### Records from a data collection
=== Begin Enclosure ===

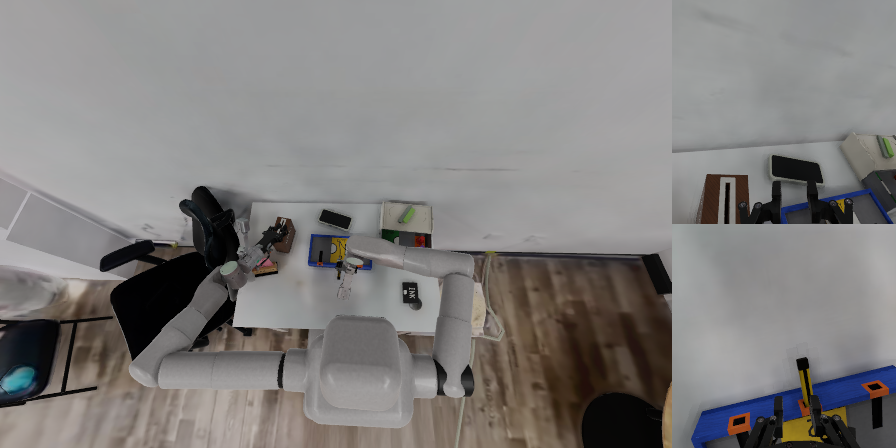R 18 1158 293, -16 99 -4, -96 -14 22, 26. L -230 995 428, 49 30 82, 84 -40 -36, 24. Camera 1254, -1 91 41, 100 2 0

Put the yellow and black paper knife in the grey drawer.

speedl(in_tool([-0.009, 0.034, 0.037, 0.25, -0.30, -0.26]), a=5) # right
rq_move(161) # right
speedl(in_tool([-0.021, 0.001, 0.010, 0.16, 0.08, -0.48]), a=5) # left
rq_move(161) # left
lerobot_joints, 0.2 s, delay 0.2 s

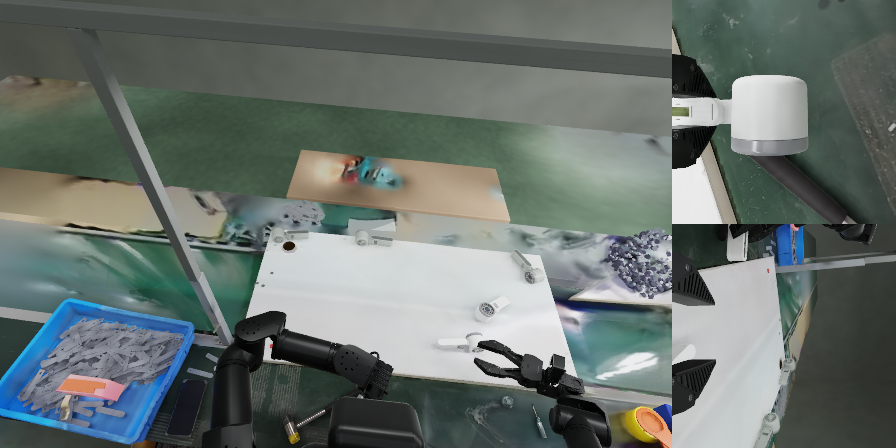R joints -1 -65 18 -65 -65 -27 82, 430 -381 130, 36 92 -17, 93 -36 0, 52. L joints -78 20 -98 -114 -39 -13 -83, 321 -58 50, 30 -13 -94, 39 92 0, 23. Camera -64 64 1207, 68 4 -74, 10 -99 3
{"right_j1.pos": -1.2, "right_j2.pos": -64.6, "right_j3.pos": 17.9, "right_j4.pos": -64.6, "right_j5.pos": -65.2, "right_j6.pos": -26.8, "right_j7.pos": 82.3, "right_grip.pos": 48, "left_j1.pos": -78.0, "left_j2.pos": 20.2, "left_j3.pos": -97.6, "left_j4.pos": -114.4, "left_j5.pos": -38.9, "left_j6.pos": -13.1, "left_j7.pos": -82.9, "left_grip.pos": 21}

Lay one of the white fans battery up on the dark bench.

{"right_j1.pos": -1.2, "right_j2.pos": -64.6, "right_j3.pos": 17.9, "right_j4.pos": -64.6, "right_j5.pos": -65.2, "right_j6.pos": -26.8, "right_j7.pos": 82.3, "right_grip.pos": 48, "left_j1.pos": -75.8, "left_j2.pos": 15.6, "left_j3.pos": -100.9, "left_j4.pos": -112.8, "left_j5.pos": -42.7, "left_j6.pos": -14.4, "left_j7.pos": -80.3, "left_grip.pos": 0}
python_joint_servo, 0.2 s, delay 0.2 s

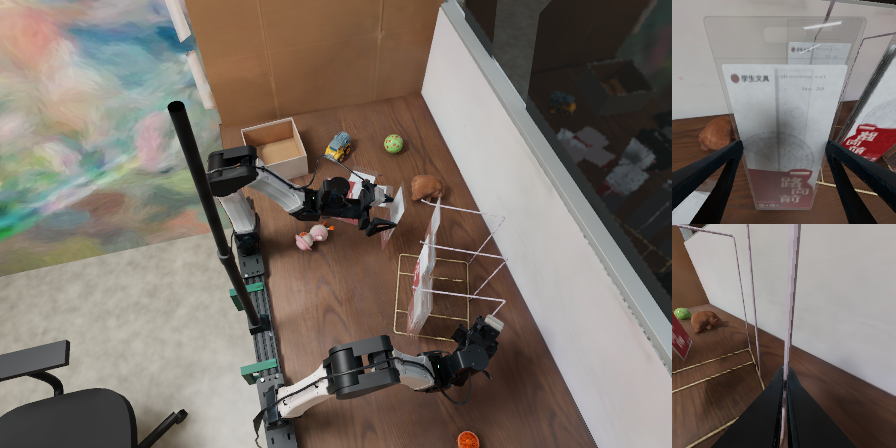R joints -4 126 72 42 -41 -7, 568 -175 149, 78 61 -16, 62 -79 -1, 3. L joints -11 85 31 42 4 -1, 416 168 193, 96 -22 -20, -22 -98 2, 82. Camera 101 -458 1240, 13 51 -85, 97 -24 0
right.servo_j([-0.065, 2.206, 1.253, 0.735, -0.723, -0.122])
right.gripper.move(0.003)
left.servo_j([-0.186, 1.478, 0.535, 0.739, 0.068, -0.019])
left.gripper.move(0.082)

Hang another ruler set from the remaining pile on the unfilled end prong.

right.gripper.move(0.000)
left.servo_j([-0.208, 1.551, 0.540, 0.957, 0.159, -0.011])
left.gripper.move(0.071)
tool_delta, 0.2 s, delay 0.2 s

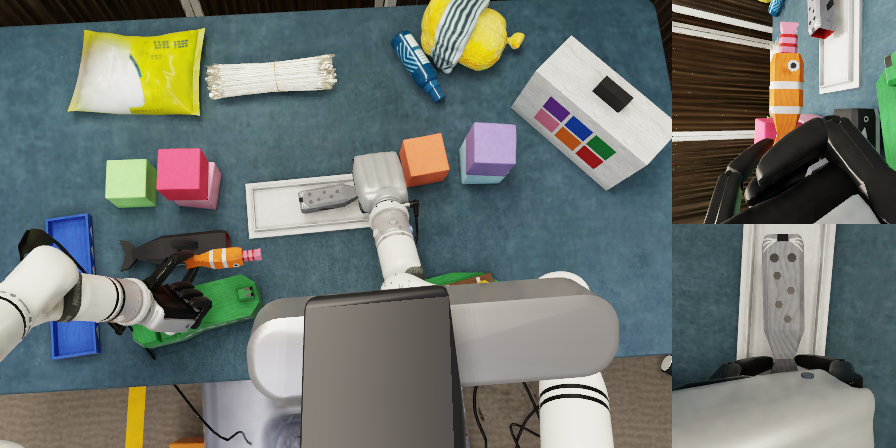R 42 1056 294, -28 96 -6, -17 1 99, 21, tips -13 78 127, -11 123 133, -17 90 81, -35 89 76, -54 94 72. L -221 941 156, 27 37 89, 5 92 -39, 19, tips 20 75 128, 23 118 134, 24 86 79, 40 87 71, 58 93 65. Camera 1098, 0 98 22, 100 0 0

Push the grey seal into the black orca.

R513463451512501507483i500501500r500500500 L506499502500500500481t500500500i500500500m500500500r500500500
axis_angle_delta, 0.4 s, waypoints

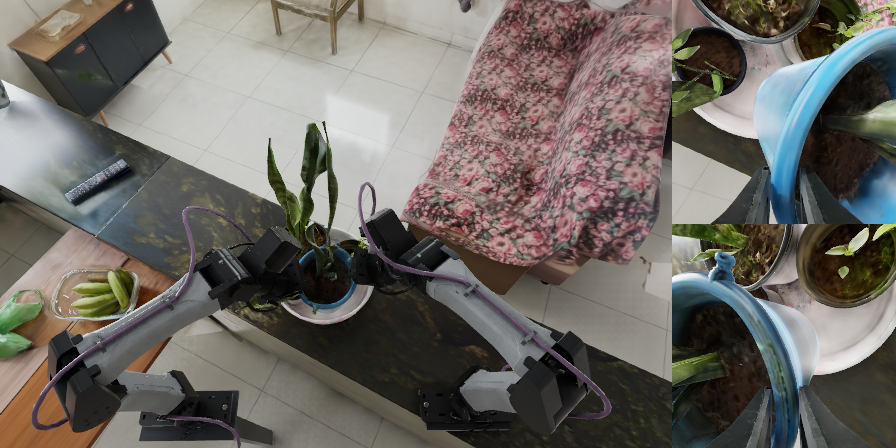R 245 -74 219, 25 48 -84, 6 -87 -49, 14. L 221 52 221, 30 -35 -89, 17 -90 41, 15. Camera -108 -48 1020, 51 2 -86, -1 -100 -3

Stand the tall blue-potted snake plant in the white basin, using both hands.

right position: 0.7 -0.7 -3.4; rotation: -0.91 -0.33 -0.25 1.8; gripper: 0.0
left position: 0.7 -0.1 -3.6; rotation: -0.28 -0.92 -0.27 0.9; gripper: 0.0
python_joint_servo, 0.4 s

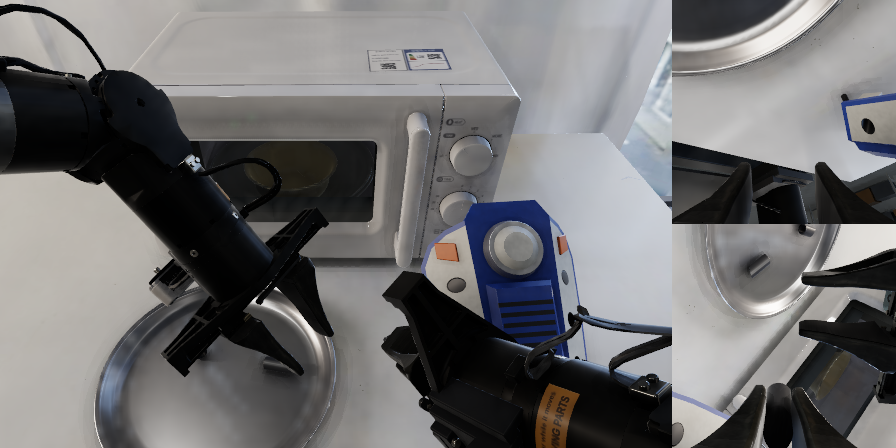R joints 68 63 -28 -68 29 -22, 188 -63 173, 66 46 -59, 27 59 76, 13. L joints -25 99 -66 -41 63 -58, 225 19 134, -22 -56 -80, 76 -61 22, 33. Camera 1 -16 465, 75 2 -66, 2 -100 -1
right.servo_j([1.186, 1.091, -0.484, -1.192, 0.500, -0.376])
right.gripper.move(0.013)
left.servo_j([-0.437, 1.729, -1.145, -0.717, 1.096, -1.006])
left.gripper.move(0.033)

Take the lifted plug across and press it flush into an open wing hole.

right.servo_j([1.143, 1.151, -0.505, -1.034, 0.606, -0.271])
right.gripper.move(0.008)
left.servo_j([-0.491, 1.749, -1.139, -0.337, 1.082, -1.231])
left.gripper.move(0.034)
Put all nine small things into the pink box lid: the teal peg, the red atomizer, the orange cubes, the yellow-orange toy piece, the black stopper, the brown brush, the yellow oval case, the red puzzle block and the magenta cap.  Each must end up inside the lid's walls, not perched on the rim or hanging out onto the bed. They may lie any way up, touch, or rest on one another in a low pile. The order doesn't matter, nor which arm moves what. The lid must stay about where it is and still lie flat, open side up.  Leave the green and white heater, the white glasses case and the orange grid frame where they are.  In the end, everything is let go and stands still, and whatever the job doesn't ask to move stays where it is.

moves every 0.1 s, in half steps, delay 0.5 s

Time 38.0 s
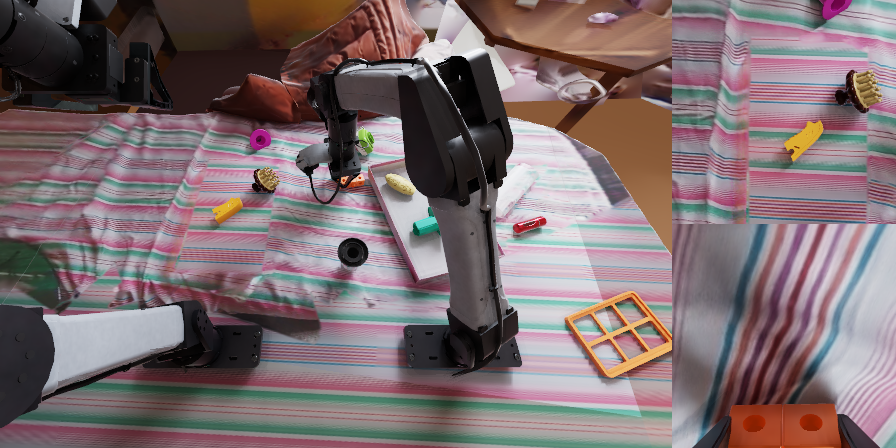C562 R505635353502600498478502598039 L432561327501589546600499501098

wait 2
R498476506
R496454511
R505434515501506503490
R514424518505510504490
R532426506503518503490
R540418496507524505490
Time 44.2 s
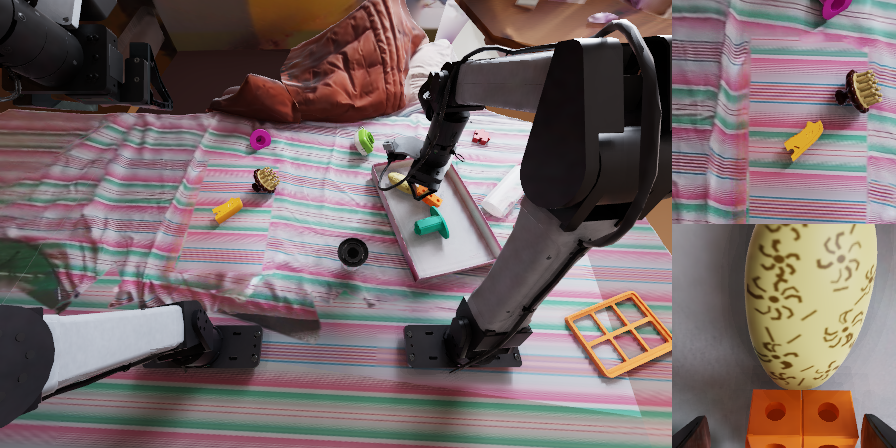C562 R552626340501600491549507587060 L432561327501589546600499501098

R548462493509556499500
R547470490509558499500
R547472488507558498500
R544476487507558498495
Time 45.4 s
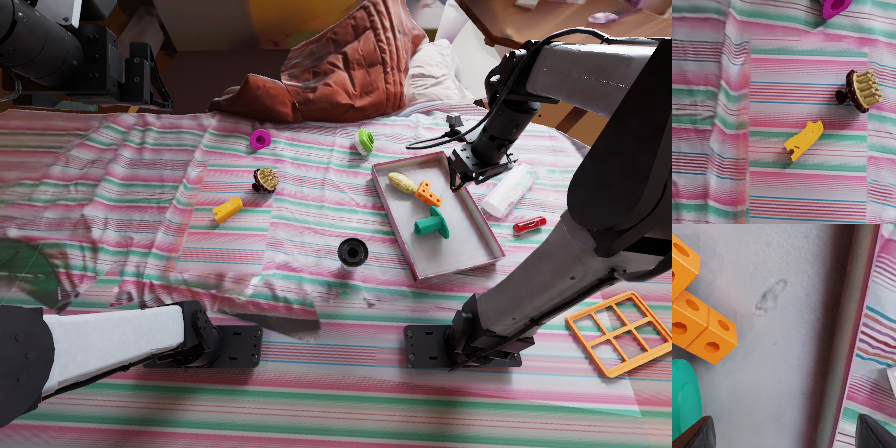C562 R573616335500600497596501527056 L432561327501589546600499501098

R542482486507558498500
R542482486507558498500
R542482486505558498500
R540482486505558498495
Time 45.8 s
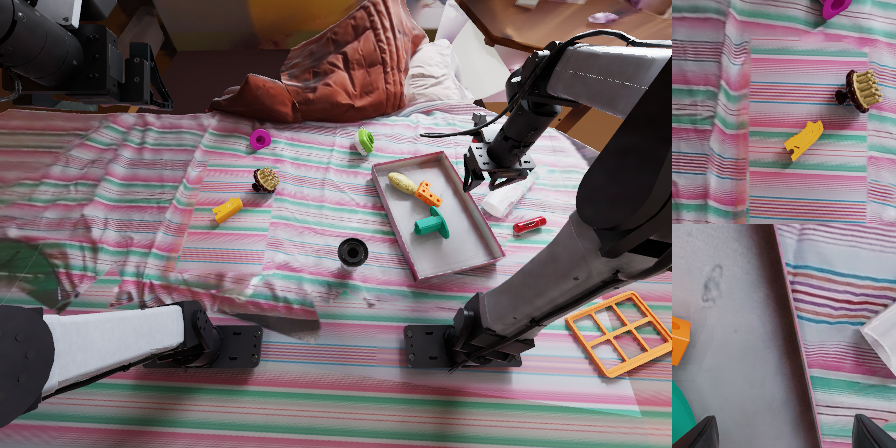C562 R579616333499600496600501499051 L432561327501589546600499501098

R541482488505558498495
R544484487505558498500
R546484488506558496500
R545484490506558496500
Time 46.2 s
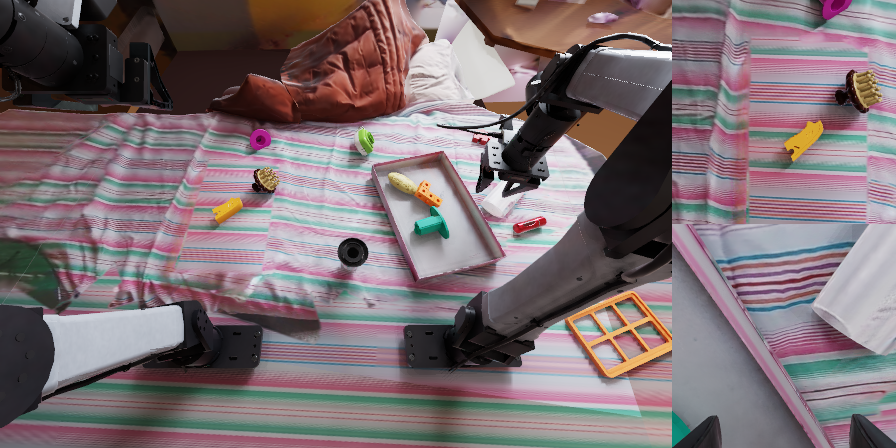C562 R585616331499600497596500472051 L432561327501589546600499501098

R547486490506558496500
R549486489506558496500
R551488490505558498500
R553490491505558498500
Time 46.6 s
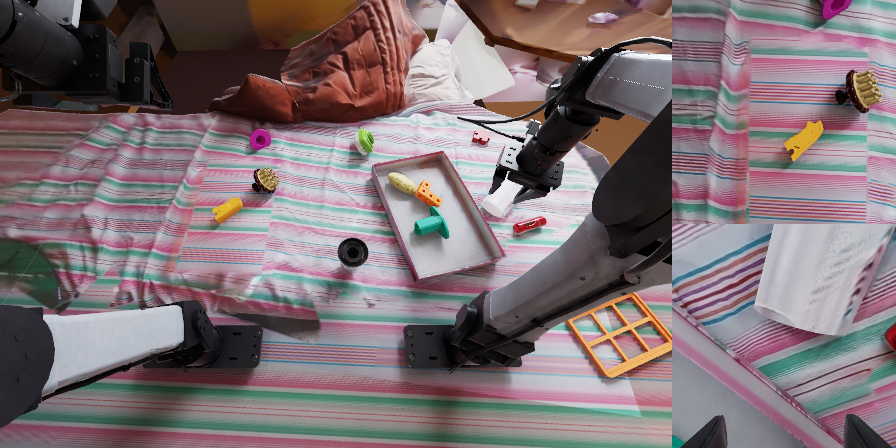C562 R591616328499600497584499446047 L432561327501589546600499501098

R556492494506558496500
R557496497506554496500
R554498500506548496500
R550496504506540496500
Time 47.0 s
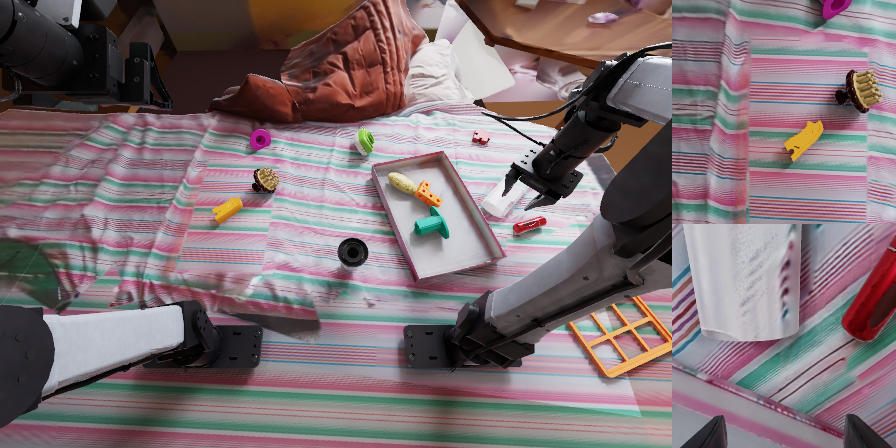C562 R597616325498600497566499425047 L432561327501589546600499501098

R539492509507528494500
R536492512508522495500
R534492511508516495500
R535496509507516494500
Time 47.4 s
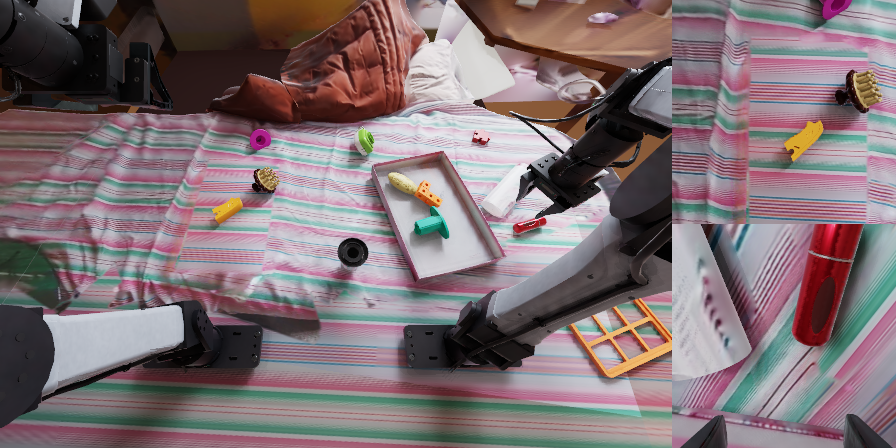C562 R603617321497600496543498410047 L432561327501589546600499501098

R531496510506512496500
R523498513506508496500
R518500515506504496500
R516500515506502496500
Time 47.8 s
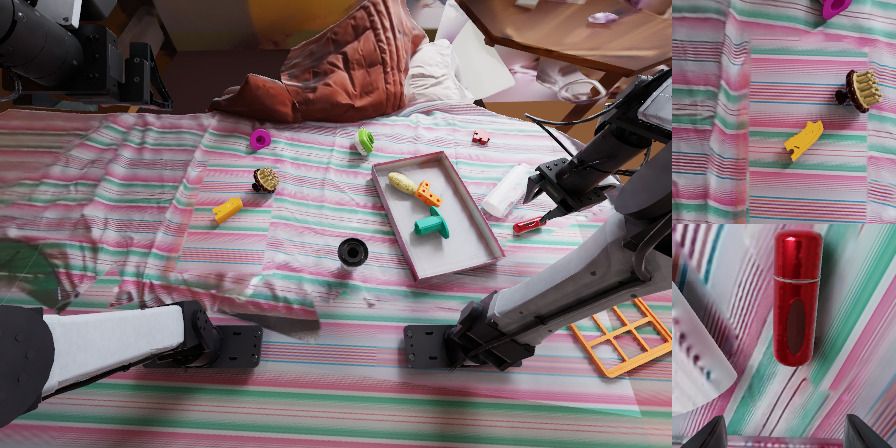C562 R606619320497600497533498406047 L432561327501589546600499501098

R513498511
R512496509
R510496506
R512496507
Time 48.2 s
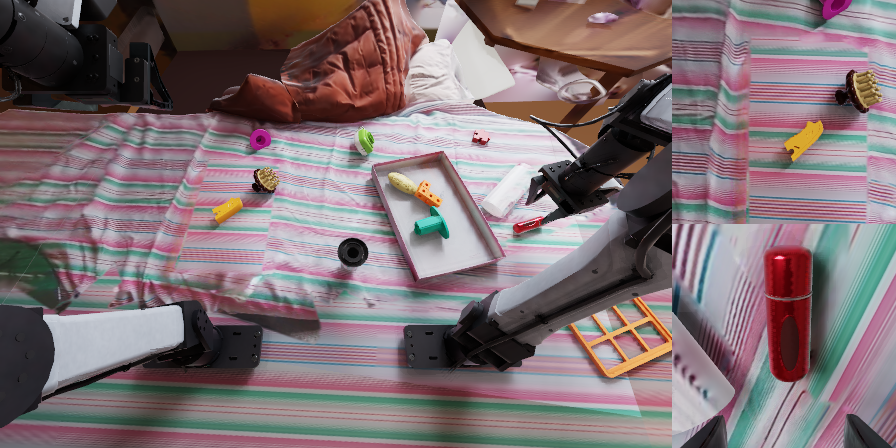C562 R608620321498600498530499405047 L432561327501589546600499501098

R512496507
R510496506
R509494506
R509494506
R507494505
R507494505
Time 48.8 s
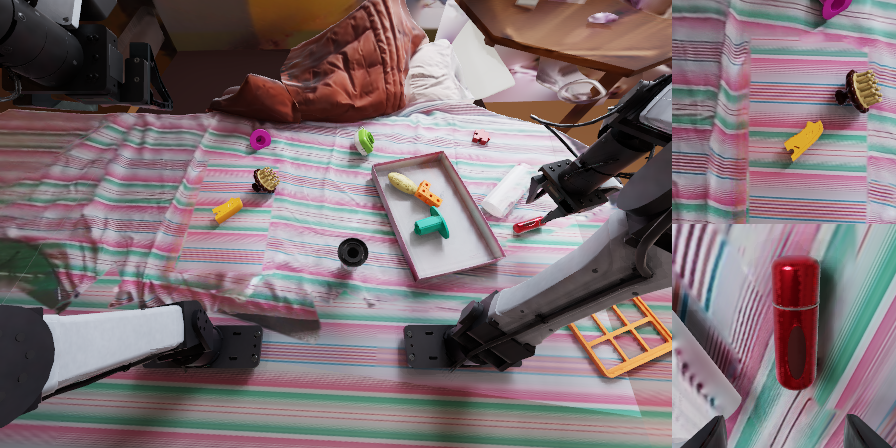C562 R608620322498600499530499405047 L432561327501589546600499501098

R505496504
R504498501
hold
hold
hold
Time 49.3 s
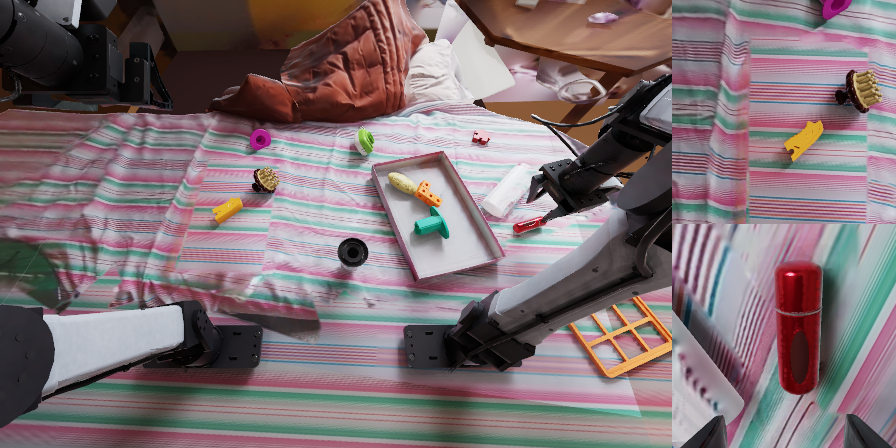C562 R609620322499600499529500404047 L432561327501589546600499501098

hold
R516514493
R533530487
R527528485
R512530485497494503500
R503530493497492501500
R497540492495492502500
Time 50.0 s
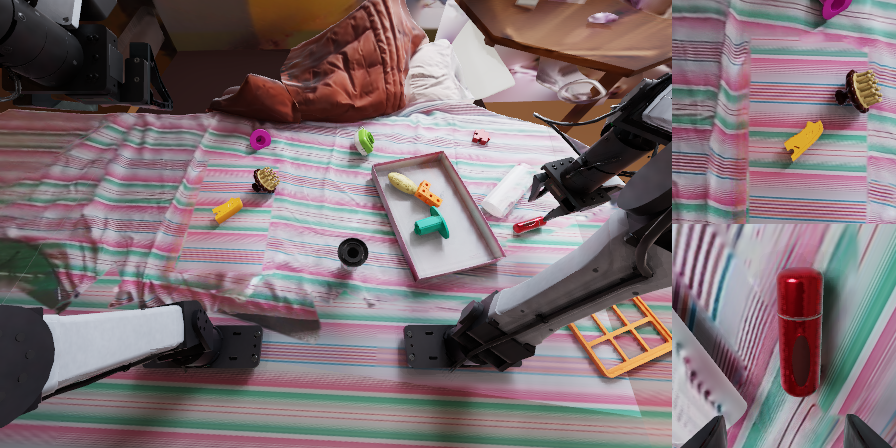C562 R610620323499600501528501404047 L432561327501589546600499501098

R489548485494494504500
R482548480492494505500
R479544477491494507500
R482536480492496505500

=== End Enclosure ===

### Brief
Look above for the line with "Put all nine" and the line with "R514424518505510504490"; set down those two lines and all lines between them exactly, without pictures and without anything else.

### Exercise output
Put all nine small things into the pink box lid: the teal peg, the red atomizer, the orange cubes, the yellow-orange toy piece, the black stopper, the brown brush, the yellow oval case, the red puzzle block and the magenta cap.  Each must end up inside the lid's walls, not perched on the rim or hanging out onto the bed. They may lie any way up, touch, or rest on one another in a low pile. The order doesn't matter, nor which arm moves what. The lid must stay about where it is and still lie flat, open side up.  Leave the green and white heater, the white glasses case and the orange grid frame where they are.  In the end, everything is let go and stands still, and whatever the job doesn't ask to move stays where it is.

moves every 0.1 s, in half steps, delay 0.5 s

Time 38.0 s
C562 R505635353502600498478502598039 L432561327501589546600499501098

wait 2
R498476506
R496454511
R505434515501506503490
R514424518505510504490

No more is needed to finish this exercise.